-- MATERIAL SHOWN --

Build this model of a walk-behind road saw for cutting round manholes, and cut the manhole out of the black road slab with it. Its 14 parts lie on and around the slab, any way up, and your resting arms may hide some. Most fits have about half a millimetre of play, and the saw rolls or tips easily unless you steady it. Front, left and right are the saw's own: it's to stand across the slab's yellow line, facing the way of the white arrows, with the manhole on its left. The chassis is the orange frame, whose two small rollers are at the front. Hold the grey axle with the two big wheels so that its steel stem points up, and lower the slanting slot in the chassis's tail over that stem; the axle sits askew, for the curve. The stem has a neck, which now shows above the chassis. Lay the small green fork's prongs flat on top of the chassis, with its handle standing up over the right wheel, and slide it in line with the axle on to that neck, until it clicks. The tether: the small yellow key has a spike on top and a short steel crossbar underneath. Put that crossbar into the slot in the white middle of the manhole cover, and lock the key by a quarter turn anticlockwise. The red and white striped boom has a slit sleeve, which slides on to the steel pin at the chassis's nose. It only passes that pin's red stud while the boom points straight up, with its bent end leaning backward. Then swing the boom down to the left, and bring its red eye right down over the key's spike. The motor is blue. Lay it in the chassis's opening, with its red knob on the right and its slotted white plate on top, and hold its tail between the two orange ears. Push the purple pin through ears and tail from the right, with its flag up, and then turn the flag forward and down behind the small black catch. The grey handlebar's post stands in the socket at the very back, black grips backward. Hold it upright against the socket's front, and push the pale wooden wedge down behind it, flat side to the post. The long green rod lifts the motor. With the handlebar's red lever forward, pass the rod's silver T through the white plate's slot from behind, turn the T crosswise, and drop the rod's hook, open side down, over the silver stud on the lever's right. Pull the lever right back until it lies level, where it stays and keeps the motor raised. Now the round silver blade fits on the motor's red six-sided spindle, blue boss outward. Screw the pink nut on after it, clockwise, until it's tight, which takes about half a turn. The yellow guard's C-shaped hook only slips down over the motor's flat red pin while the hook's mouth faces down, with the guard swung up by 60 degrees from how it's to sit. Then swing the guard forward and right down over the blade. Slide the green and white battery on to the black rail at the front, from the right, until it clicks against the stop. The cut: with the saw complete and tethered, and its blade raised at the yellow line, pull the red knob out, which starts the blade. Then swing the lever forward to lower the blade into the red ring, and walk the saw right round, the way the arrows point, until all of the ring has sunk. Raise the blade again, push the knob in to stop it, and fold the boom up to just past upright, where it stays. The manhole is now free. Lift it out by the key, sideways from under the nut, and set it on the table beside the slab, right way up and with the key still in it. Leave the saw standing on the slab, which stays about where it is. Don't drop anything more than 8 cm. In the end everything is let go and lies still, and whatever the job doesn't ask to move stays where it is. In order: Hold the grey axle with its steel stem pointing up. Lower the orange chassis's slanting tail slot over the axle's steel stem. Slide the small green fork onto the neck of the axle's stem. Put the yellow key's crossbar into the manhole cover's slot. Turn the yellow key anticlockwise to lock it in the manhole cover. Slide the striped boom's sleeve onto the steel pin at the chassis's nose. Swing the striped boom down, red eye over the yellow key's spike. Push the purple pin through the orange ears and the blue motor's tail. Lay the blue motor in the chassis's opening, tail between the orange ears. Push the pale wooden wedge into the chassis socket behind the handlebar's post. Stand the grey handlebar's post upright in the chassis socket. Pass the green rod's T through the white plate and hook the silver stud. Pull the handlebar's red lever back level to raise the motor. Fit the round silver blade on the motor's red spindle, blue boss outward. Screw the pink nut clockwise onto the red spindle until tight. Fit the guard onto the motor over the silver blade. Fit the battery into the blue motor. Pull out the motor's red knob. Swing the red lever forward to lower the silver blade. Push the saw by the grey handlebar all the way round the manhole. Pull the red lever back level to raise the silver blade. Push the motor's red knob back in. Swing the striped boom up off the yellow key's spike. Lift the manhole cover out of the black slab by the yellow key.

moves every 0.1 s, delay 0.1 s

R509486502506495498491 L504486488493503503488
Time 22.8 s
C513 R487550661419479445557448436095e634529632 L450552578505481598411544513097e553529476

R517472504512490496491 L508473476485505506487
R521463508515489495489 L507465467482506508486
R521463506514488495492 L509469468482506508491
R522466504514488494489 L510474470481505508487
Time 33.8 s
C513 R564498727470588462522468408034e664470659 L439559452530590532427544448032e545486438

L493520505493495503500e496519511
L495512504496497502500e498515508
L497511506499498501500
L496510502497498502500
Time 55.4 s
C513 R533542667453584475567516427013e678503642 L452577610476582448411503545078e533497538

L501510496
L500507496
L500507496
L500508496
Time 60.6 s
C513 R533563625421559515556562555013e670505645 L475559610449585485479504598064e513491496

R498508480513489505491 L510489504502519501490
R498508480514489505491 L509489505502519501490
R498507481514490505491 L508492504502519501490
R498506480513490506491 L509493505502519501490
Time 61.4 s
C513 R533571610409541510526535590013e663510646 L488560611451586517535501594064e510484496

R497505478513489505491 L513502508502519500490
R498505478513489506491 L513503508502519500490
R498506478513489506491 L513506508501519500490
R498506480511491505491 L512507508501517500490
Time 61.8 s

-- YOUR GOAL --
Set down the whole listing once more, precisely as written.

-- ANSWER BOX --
Build this model of a walk-behind road saw for cutting round manholes, and cut the manhole out of the black road slab with it. Its 14 parts lie on and around the slab, any way up, and your resting arms may hide some. Most fits have about half a millimetre of play, and the saw rolls or tips easily unless you steady it. Front, left and right are the saw's own: it's to stand across the slab's yellow line, facing the way of the white arrows, with the manhole on its left. The chassis is the orange frame, whose two small rollers are at the front. Hold the grey axle with the two big wheels so that its steel stem points up, and lower the slanting slot in the chassis's tail over that stem; the axle sits askew, for the curve. The stem has a neck, which now shows above the chassis. Lay the small green fork's prongs flat on top of the chassis, with its handle standing up over the right wheel, and slide it in line with the axle on to that neck, until it clicks. The tether: the small yellow key has a spike on top and a short steel crossbar underneath. Put that crossbar into the slot in the white middle of the manhole cover, and lock the key by a quarter turn anticlockwise. The red and white striped boom has a slit sleeve, which slides on to the steel pin at the chassis's nose. It only passes that pin's red stud while the boom points straight up, with its bent end leaning backward. Then swing the boom down to the left, and bring its red eye right down over the key's spike. The motor is blue. Lay it in the chassis's opening, with its red knob on the right and its slotted white plate on top, and hold its tail between the two orange ears. Push the purple pin through ears and tail from the right, with its flag up, and then turn the flag forward and down behind the small black catch. The grey handlebar's post stands in the socket at the very back, black grips backward. Hold it upright against the socket's front, and push the pale wooden wedge down behind it, flat side to the post. The long green rod lifts the motor. With the handlebar's red lever forward, pass the rod's silver T through the white plate's slot from behind, turn the T crosswise, and drop the rod's hook, open side down, over the silver stud on the lever's right. Pull the lever right back until it lies level, where it stays and keeps the motor raised. Now the round silver blade fits on the motor's red six-sided spindle, blue boss outward. Screw the pink nut on after it, clockwise, until it's tight, which takes about half a turn. The yellow guard's C-shaped hook only slips down over the motor's flat red pin while the hook's mouth faces down, with the guard swung up by 60 degrees from how it's to sit. Then swing the guard forward and right down over the blade. Slide the green and white battery on to the black rail at the front, from the right, until it clicks against the stop. The cut: with the saw complete and tethered, and its blade raised at the yellow line, pull the red knob out, which starts the blade. Then swing the lever forward to lower the blade into the red ring, and walk the saw right round, the way the arrows point, until all of the ring has sunk. Raise the blade again, push the knob in to stop it, and fold the boom up to just past upright, where it stays. The manhole is now free. Lift it out by the key, sideways from under the nut, and set it on the table beside the slab, right way up and with the key still in it. Leave the saw standing on the slab, which stays about where it is. Don't drop anything more than 8 cm. In the end everything is let go and lies still, and whatever the job doesn't ask to move stays where it is. In order: Hold the grey axle with its steel stem pointing up. Lower the orange chassis's slanting tail slot over the axle's steel stem. Slide the small green fork onto the neck of the axle's stem. Put the yellow key's crossbar into the manhole cover's slot. Turn the yellow key anticlockwise to lock it in the manhole cover. Slide the striped boom's sleeve onto the steel pin at the chassis's nose. Swing the striped boom down, red eye over the yellow key's spike. Push the purple pin through the orange ears and the blue motor's tail. Lay the blue motor in the chassis's opening, tail between the orange ears. Push the pale wooden wedge into the chassis socket behind the handlebar's post. Stand the grey handlebar's post upright in the chassis socket. Pass the green rod's T through the white plate and hook the silver stud. Pull the handlebar's red lever back level to raise the motor. Fit the round silver blade on the motor's red spindle, blue boss outward. Screw the pink nut clockwise onto the red spindle until tight. Fit the guard onto the motor over the silver blade. Fit the battery into the blue motor. Pull out the motor's red knob. Swing the red lever forward to lower the silver blade. Push the saw by the grey handlebar all the way round the manhole. Pull the red lever back level to raise the silver blade. Push the motor's red knob back in. Swing the striped boom up off the yellow key's spike. Lift the manhole cover out of the black slab by the yellow key.

moves every 0.1 s, delay 0.1 s

R509486502506495498491 L504486488493503503488
Time 22.8 s
C513 R487550661419479445557448436095e634529632 L450552578505481598411544513097e553529476

R517472504512490496491 L508473476485505506487
R521463508515489495489 L507465467482506508486
R521463506514488495492 L509469468482506508491
R522466504514488494489 L510474470481505508487
Time 33.8 s
C513 R564498727470588462522468408034e664470659 L439559452530590532427544448032e545486438

L493520505493495503500e496519511
L495512504496497502500e498515508
L497511506499498501500
L496510502497498502500
Time 55.4 s
C513 R533542667453584475567516427013e678503642 L452577610476582448411503545078e533497538

L501510496
L500507496
L500507496
L500508496
Time 60.6 s
C513 R533563625421559515556562555013e670505645 L475559610449585485479504598064e513491496

R498508480513489505491 L510489504502519501490
R498508480514489505491 L509489505502519501490
R498507481514490505491 L508492504502519501490
R498506480513490506491 L509493505502519501490
Time 61.4 s
C513 R533571610409541510526535590013e663510646 L488560611451586517535501594064e510484496

R497505478513489505491 L513502508502519500490
R498505478513489506491 L513503508502519500490
R498506478513489506491 L513506508501519500490
R498506480511491505491 L512507508501517500490
Time 61.8 s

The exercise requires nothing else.